His breath caught. Confusion flickered across his face. "You… hesitated..."

"I didn’t..." Ercolash choked out.

But it was too late.

Miren collapsed to his knees, blood seeping from his wound like threads unraveling the tapestry of destiny itself. The glow around him faded. The sky no longer bent. The ground no longer flinched.

Ercolash stepped back, gasping.

The voice returned.

"Well done, my vessel. Now… take what he was."

A surge of unholy energy coursed through Ercolash. The air shuddered. Light twisted. And from Miren’s broken body, a golden wisp rose—divine, delicate, and trembling.

It was his Blessing.

Heaven’s Luck.

[Unique Skill: “Fortune’s Favor” has been acquired.]
[Blessing: “Heaven’s Luck” has been transferred.]

Ercolash screamed as it entered him. His body rejected it—then consumed it. Twisting it.

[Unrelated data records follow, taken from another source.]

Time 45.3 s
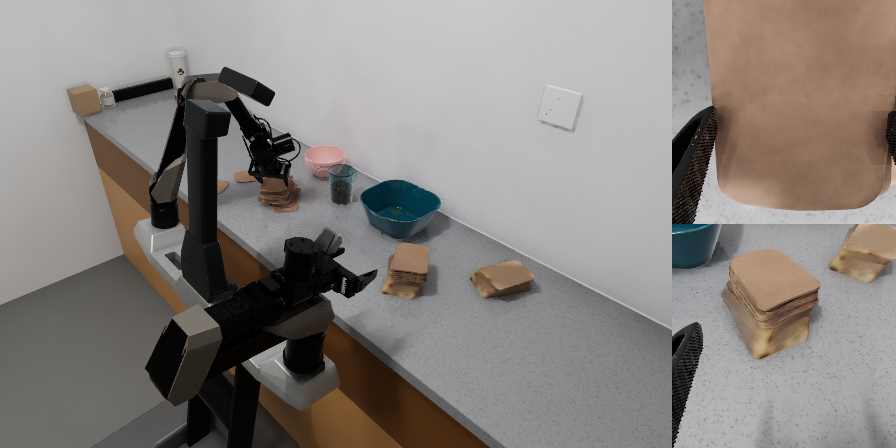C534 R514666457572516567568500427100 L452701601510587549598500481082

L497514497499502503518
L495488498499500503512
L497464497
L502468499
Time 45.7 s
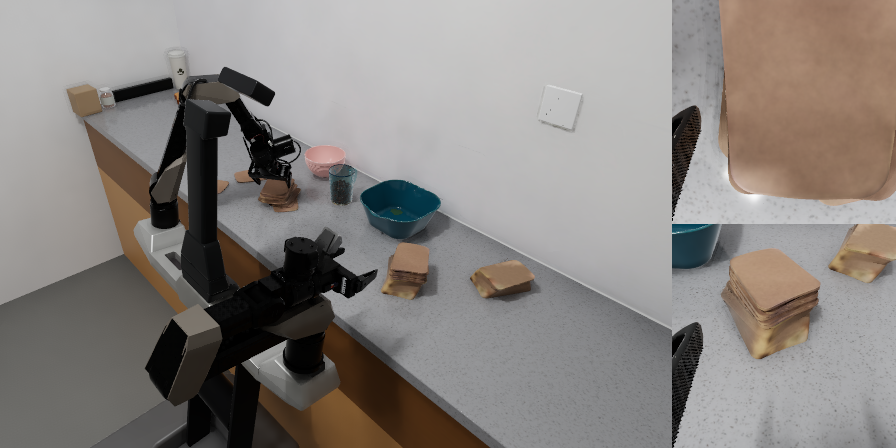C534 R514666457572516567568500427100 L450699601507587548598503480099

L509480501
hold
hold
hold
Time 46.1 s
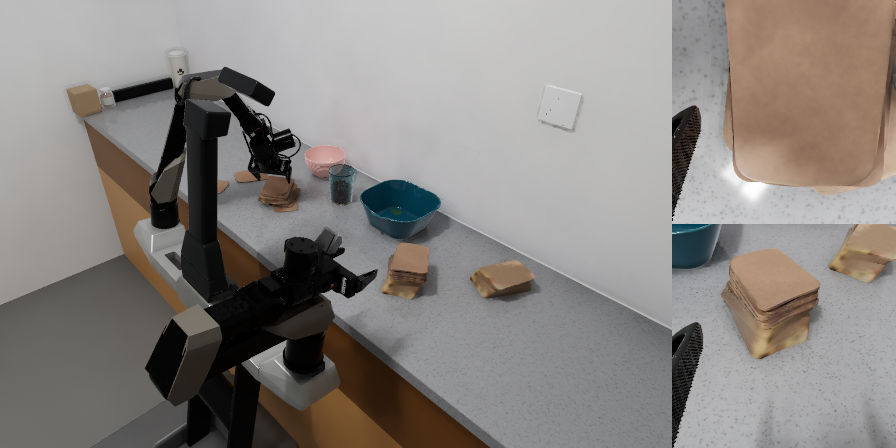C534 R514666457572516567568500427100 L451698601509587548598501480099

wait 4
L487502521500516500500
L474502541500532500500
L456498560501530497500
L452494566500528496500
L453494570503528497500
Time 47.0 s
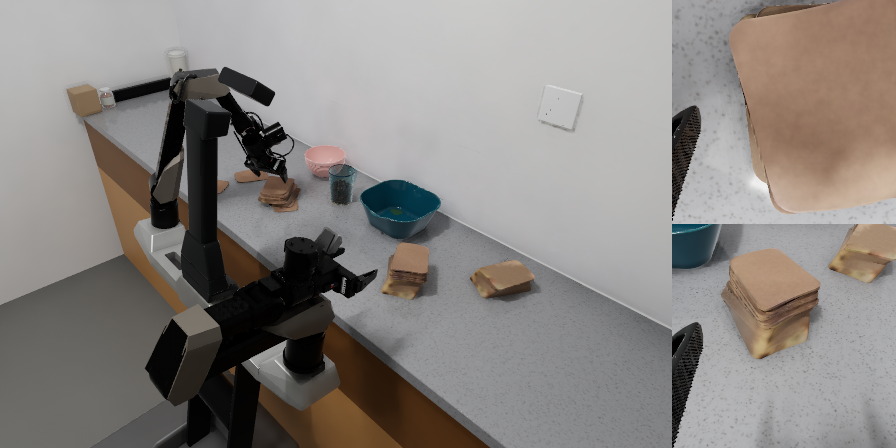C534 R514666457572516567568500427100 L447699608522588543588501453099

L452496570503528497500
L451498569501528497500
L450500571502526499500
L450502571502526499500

Bending it.

Turning it into something else.

Something fouler.

Where once it had shimmered like sunlight, now it pulsed like infected gold. The skill Lucky Fate was no longer divine.

It was Cursed Fortune.

And it belonged to him.

Ercolash stood amidst the silence, chest heaving, eyes lost.

Not in triumph.

But in horror.

He hadn’t wanted this.

But the voice laughed.

"One by one… you will become everything you hate."

The wind howled again.

And far above, in the broken heavens, a single thread of fate snapped.